Track everything

Track everything

Have you ever read another person’s resume? I’m not talking about the “example” resumes from Googling, “Good resume examples,” I’m talking about a real person’s resume. It’s surprising how dull and not useful the majority are.

If you’re trying to hire someone, you want to know:

  1. Do you have the skills for the job?
  2. Will you jive with the company?

That’s pretty much it, if you boil it down. The interviewer’s sense for #2 primarily comes from the interview and #1 comes from your resume. The biggest mistake I’ve made (and the vast majority of other resumes I’ve seen) is to make generic job descriptions for each job. The interviewer wants to see results, not the job description your last boss wrote up for the LinkedIn Job Board.

My suggestion for you to not only improve your resumes, but also to see your progress is to track everything you can. Your resume and your LinkedIn profile should be updated frequently throughout your career. Even if you don’t plan on looking for a job any time soon, you save yourself in the future if something unexpected arises, and you build up a record of business impact.

Whenever you are given a huge project, try to get an idea of the value of that project to the business. Try to capture any before-and-after stats. Most projects in business have some kind of measurement attached to it. Try to figure out what is being measured and how your contribution impacted that measurement. Talk to your manager or your boss, and tell them, “I want to make sure I’m impacting the business outcome for Project XYZ. Can you give me the stats for how this is performing right now? I’d like to compare this baseline data with the data after the project is done to see where I can improve.”

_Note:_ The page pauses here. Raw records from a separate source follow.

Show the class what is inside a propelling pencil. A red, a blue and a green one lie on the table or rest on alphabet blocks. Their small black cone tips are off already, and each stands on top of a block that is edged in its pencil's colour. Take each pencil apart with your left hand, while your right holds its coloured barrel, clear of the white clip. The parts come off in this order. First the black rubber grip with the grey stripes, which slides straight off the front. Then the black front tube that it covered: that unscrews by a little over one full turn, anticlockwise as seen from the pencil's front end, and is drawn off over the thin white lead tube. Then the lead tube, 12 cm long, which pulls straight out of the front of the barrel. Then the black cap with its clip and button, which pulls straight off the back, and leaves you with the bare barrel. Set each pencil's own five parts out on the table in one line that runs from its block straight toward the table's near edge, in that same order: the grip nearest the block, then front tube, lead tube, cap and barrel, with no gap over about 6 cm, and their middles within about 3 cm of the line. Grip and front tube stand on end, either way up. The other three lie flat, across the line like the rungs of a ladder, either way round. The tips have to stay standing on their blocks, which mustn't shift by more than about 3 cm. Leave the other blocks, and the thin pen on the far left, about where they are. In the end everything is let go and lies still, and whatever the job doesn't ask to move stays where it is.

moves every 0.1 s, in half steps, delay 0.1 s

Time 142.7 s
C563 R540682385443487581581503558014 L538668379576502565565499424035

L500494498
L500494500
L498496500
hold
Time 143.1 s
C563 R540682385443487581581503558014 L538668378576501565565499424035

Most people would be delighted that their employees are interested in looking for ways to improve and making sure their work is ultimately helping the business.

There are other ways to track things on your own, if it’s hard to get data from the top. How many tasks do you consistently complete during the week? What have you done to improve the processes on your team or in your own workflow?

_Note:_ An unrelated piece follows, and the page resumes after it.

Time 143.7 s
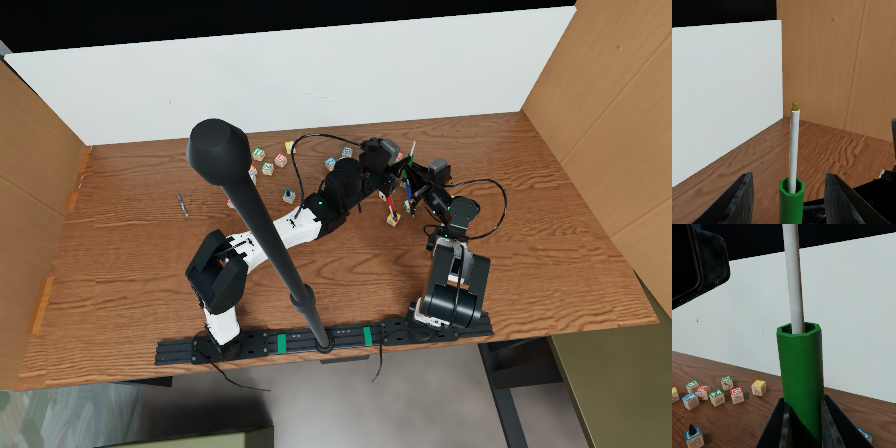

Keep an eye out for anything you can track. Build your own mini case studies that you can feature on LinkedIn, your resume, or in your own personal files (if you're under a contract, you must, of course, follow those guidelines for publicly sharing details).

When you build up these metrics and case studies, you have powerful information that can help you land a better job or get a raise or get started on a new path. If there is something you can track, make the time to collect that information. Track everything!